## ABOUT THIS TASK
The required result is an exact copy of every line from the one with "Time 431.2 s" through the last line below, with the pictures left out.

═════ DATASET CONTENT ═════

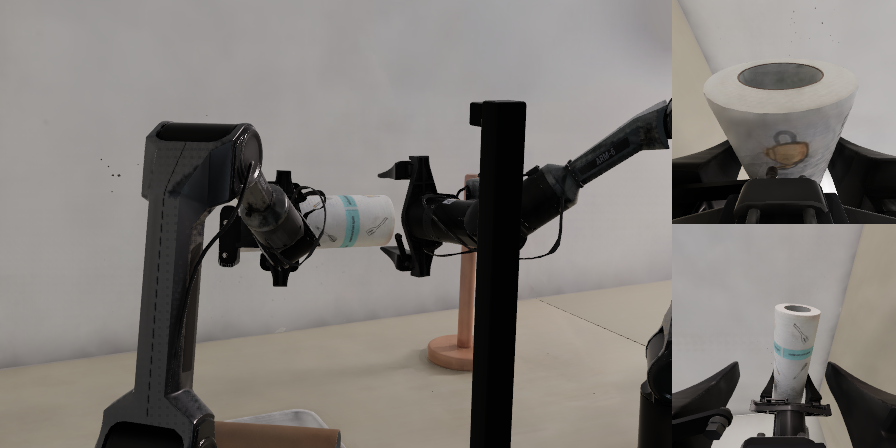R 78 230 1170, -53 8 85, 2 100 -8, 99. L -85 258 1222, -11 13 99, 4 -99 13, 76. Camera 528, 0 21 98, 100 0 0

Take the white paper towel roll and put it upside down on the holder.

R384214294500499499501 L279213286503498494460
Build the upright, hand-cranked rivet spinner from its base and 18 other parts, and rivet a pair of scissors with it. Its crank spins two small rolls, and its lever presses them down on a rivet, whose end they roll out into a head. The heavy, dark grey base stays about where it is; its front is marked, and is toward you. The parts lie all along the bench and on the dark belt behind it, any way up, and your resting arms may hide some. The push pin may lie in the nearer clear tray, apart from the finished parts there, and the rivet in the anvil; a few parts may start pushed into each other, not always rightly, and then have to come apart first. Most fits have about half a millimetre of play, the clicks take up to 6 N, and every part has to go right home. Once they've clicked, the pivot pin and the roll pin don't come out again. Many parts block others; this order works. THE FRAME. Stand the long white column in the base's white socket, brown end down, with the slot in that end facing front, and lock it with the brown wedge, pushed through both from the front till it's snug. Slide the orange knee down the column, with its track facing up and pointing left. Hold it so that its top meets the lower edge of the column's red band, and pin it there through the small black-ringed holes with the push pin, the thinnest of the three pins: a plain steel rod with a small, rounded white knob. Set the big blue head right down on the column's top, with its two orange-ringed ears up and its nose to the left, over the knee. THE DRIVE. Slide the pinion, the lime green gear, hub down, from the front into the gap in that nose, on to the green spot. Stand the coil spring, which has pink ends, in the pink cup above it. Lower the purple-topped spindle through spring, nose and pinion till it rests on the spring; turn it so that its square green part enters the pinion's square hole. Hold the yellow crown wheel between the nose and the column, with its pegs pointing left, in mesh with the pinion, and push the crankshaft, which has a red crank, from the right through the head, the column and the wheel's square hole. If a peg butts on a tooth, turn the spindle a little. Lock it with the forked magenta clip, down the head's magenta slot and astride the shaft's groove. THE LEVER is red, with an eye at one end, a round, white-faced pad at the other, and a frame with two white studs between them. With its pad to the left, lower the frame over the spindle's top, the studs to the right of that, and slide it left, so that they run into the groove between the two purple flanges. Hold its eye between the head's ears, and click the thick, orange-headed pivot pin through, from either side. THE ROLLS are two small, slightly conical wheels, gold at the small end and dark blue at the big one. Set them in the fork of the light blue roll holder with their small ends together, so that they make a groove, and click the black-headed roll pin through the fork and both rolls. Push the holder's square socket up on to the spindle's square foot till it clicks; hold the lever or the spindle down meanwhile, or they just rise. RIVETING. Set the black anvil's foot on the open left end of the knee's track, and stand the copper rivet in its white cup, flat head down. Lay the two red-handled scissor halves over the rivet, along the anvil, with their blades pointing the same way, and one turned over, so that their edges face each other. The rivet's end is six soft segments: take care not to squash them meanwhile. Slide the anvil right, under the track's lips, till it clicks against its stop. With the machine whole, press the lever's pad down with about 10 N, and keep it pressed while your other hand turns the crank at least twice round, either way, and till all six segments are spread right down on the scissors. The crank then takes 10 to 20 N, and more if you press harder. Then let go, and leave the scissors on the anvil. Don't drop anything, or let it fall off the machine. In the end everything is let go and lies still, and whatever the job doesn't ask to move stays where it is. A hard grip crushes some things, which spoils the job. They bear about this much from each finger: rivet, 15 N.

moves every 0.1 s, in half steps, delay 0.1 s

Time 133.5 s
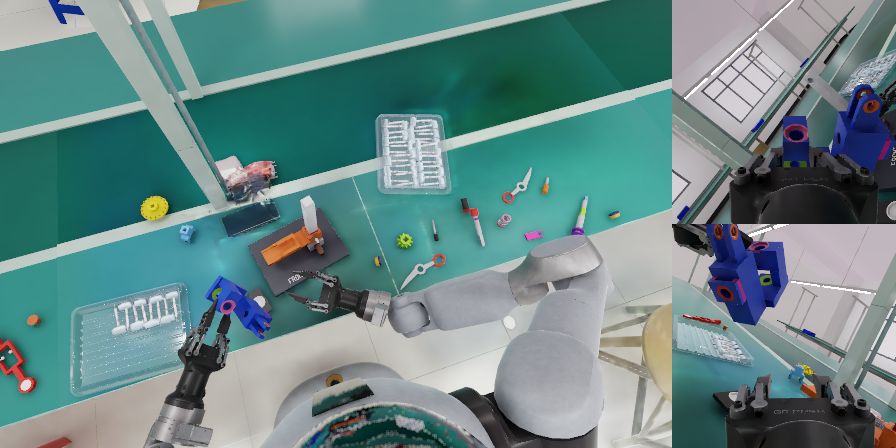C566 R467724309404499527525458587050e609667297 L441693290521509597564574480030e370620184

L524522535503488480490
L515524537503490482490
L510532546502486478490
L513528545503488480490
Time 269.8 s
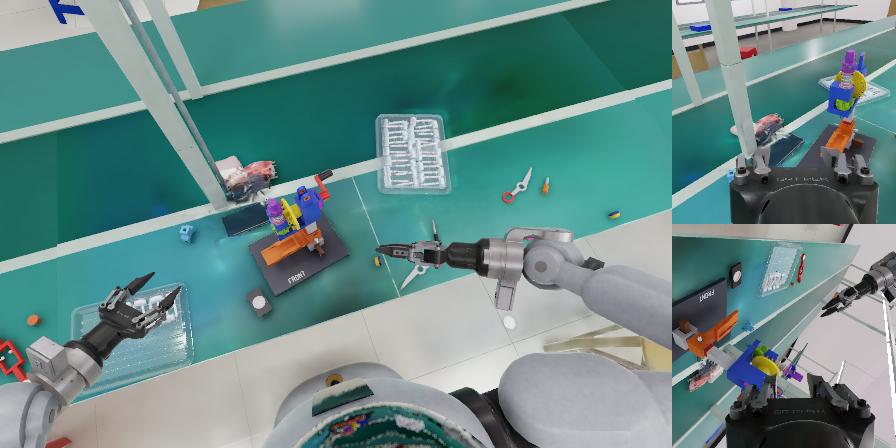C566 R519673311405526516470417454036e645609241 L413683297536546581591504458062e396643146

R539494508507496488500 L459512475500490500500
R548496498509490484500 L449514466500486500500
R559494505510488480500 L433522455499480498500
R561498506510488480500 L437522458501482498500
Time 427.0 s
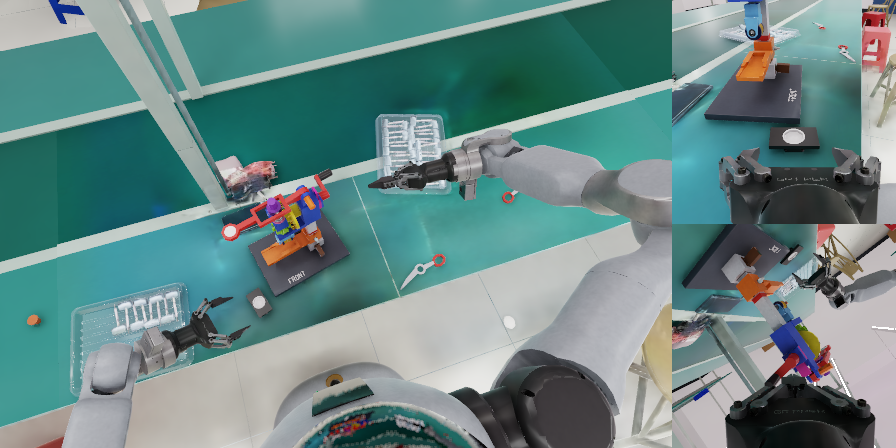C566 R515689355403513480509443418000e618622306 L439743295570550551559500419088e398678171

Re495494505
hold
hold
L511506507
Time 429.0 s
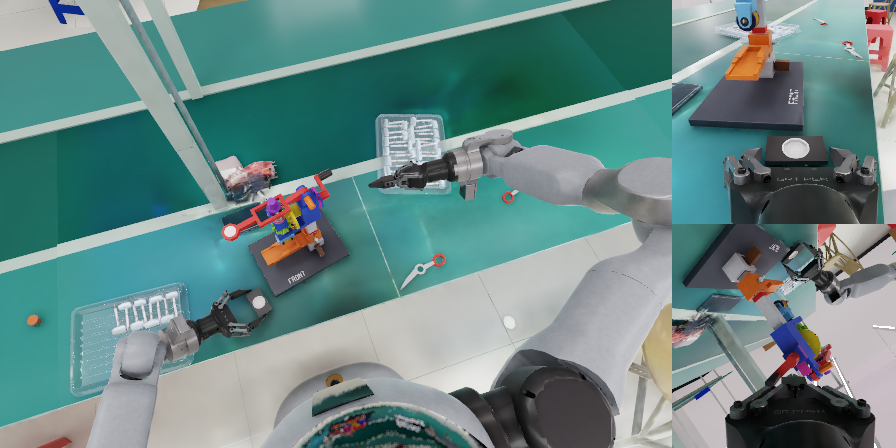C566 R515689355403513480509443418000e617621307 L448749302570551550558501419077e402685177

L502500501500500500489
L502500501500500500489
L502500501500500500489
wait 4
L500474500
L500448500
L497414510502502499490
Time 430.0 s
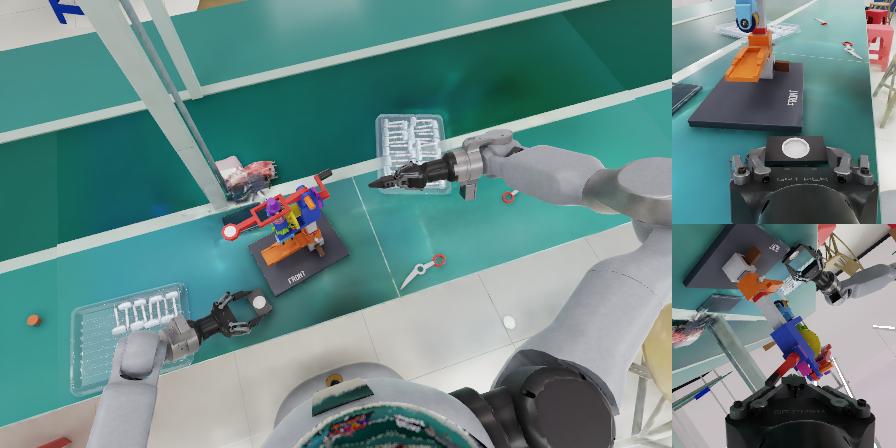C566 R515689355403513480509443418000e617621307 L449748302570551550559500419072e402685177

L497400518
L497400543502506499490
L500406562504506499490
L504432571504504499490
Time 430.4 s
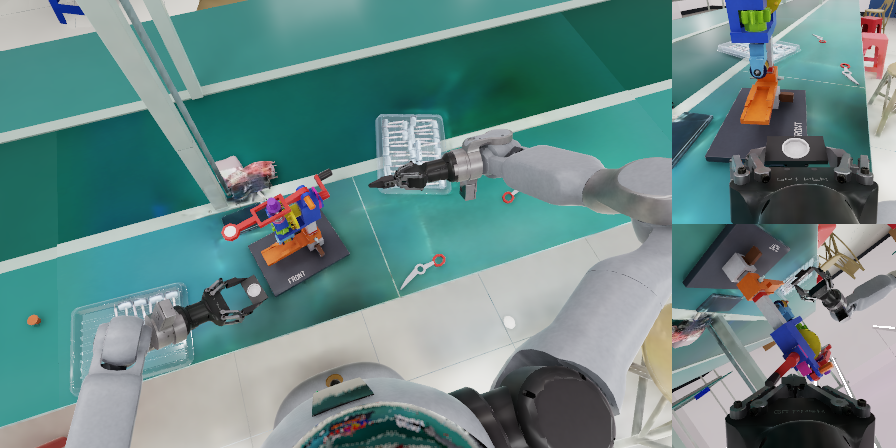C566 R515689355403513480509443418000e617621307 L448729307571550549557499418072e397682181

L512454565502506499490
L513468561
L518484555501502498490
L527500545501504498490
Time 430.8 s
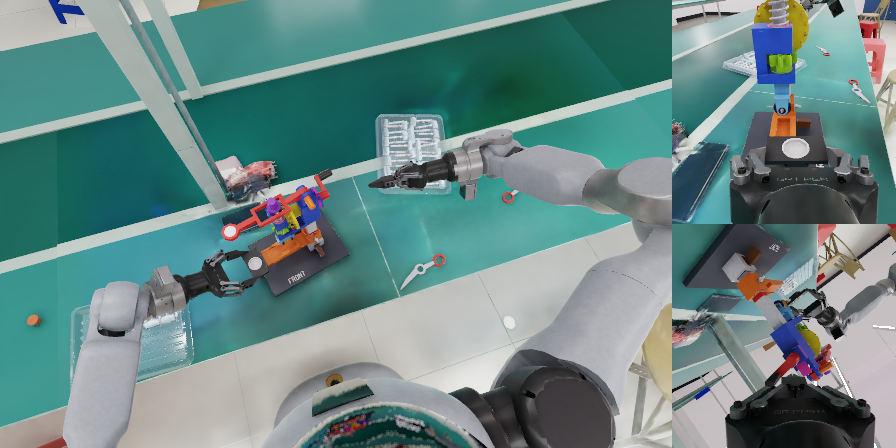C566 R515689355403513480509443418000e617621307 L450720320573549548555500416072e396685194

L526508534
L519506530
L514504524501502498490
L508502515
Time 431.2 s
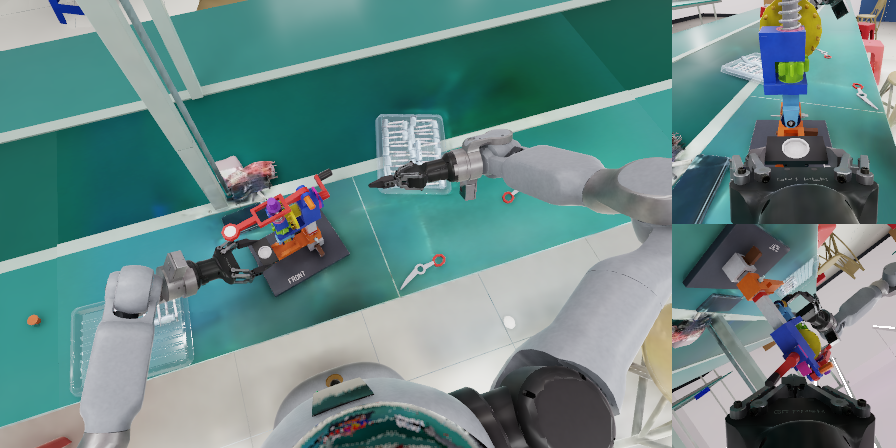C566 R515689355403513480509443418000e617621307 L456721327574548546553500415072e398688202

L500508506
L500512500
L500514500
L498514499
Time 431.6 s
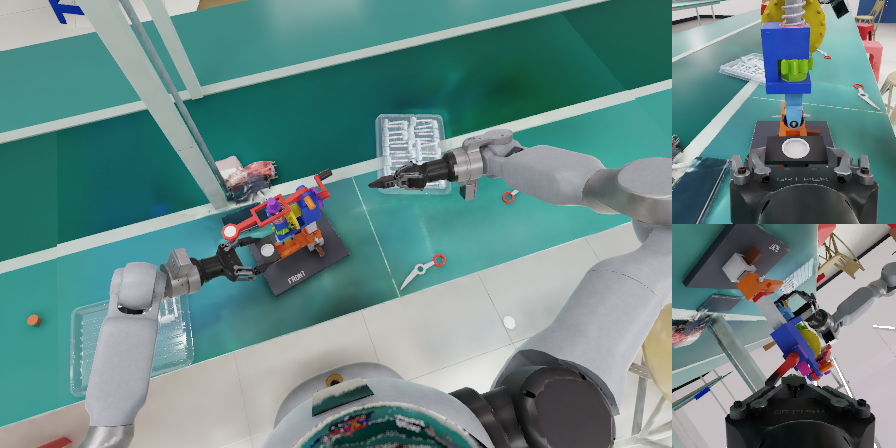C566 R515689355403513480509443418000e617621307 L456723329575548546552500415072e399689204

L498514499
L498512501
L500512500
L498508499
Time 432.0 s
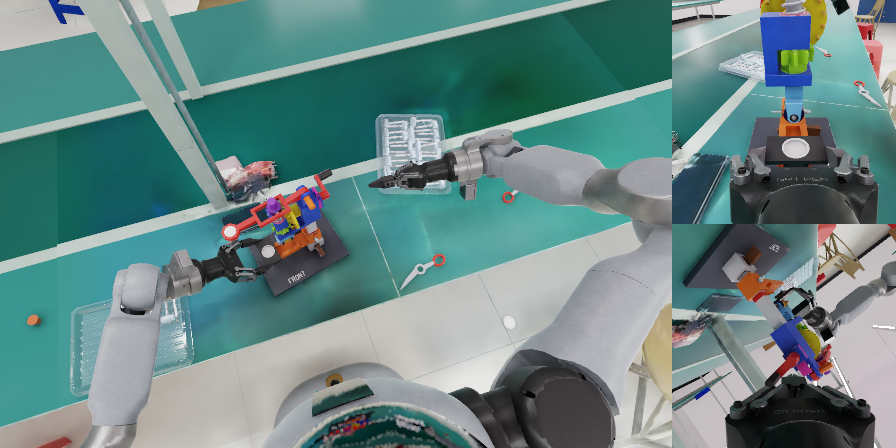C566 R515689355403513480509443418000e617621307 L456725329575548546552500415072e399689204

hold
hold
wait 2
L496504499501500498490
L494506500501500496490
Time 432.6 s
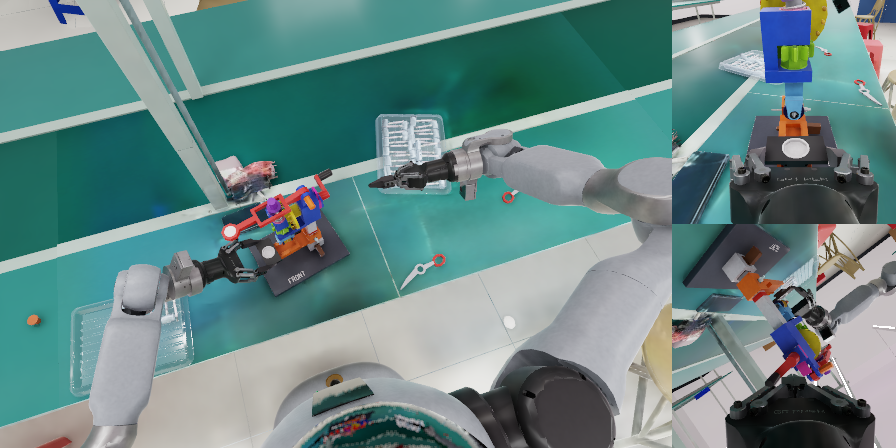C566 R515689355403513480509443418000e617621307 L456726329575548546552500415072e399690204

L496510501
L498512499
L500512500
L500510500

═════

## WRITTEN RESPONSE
Time 431.2 s
C566 R515689355403513480509443418000e617621307 L456721327574548546553500415072e398688202

L500508506
L500512500
L500514500
L498514499
Time 431.6 s
C566 R515689355403513480509443418000e617621307 L456723329575548546552500415072e399689204

L498514499
L498512501
L500512500
L498508499
Time 432.0 s
C566 R515689355403513480509443418000e617621307 L456725329575548546552500415072e399689204

hold
hold
wait 2
L496504499501500498490
L494506500501500496490
Time 432.6 s
C566 R515689355403513480509443418000e617621307 L456726329575548546552500415072e399690204

L496510501
L498512499
L500512500
L500510500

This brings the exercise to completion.